Snaps
4 October 2019

Pluses and minuses for President Trump on trade

While Donald Trump may feel the contraction in the trade deficit with China vindicates his tough stance, the deficit overall is widening. This suggests Chinese imports are merely be substituted for other Asia, Mexico and EU imports rather than US manufacturers picking up the slack

080219-image-trade.jpg

The US trade deficit widened further in August to stand at US$54.9bn. Strip out petroleum and it is the widest deficit since December last year. This shouldn’t be a huge surprise given the US consumer sector has been a key driver of growth, which has helped to suck in imports. Exports though continue to be impacted by the weaker global growth environment and the strong dollar, which has hurt international competitiveness.

Nonetheless, President Trump is likely to take some comfort from the fact that the trade deficit with China narrowed yet again, which he can use to justify his tough rhetoric in trade negotiations. On a year-to-date basis, the trade deficit with China has narrowed by US$30bn. Unfortunately, this has been fully offset by a YTD increase in the trade deficit with Mexico of US$15.8bn and US$14.9bn with the EU. In aggregate the US trade deficit is currently on track to be broadly in line with the record trade deficit experienced last year.

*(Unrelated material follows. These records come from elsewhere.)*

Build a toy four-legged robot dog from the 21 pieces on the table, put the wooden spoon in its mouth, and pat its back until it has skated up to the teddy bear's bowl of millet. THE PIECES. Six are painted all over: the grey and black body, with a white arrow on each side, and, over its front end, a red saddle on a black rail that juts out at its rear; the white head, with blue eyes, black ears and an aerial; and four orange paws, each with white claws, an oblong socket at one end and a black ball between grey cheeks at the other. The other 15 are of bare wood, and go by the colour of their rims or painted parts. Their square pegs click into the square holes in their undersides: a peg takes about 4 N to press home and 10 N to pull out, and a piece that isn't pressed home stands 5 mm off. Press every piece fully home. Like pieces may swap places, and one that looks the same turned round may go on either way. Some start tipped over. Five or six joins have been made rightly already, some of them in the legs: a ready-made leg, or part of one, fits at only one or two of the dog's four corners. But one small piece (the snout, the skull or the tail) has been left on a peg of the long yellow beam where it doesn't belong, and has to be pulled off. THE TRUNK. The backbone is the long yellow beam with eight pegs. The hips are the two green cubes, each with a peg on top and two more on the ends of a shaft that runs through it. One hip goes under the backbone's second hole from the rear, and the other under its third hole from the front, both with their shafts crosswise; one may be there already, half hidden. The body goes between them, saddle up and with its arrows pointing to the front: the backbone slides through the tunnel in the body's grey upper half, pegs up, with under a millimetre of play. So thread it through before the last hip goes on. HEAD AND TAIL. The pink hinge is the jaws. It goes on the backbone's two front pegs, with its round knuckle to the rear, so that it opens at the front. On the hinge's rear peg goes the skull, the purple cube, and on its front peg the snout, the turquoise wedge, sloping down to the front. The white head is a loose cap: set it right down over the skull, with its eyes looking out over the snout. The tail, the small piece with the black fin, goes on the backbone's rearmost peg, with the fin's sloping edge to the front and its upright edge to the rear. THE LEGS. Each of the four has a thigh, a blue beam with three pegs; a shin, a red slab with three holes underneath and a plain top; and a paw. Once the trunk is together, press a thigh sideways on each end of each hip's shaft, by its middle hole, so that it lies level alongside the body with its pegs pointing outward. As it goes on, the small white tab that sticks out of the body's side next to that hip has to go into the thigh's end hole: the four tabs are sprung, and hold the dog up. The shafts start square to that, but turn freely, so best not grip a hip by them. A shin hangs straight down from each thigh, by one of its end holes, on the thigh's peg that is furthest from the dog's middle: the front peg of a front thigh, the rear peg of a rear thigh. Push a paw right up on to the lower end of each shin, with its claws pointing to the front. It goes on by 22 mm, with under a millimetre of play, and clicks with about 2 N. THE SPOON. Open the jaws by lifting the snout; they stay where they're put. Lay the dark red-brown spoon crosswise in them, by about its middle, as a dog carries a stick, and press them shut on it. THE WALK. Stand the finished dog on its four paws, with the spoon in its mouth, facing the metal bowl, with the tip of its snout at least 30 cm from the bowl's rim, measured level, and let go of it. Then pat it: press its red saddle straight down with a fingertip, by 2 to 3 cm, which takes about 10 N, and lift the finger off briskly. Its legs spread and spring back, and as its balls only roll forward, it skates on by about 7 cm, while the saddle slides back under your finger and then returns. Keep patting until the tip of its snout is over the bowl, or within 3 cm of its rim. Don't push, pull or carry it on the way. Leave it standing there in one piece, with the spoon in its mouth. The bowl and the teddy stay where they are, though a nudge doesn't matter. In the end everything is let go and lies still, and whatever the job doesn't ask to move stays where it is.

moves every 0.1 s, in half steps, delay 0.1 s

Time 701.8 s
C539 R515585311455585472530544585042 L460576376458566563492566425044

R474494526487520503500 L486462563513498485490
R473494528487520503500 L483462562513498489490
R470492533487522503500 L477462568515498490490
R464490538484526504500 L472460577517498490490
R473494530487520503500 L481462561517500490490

US goods deficit by country ($bn)

Source: Macrobond, ING
Macrobond, ING

Moreover, as we highlighted in our recent piece on who is winning the US-China trade war, while China is obviously feeling some pain, the deterioration in the trade balance of what is likely to be around US$50bn equates to around 0.4 percentage points of Chinese GDP. In any case, there is evidence that some Chinese exports to the US are being re-routed via Vietnam given Vietnam manufacturing output is only rising 10% YoY yet exports to the US are running at 30% YoY. As our Asia team continues to point out China is being hurt far more by the downturn in the tech cycle than through the imposition of tariffs.

The curious case of Vietnam's export boom - US imports by Asian country

Source: Macrobond, ING
Macrobond, ING

Trade talks with China resume next week and we remain pessimistic on a material breakthrough with China unlikely to suddenly give in to US demands surrounding market access and intellectual property. With trade tensions with the EU on the rise again this opens up another front in the trade war, although it is interesting to contrast the more orthodox way the US administration is going about it using the WTO rather than unilaterally declaring action.

As we repeatedly state, these trade tensions put up costs and impact supply chains, thereby weakening corporate profitability and business sentiment. This, in turn, leads to a downturn in investment and hiring, which is a clear threat to global growth. Consequently, central banks globally will retain an easing bias in this environment.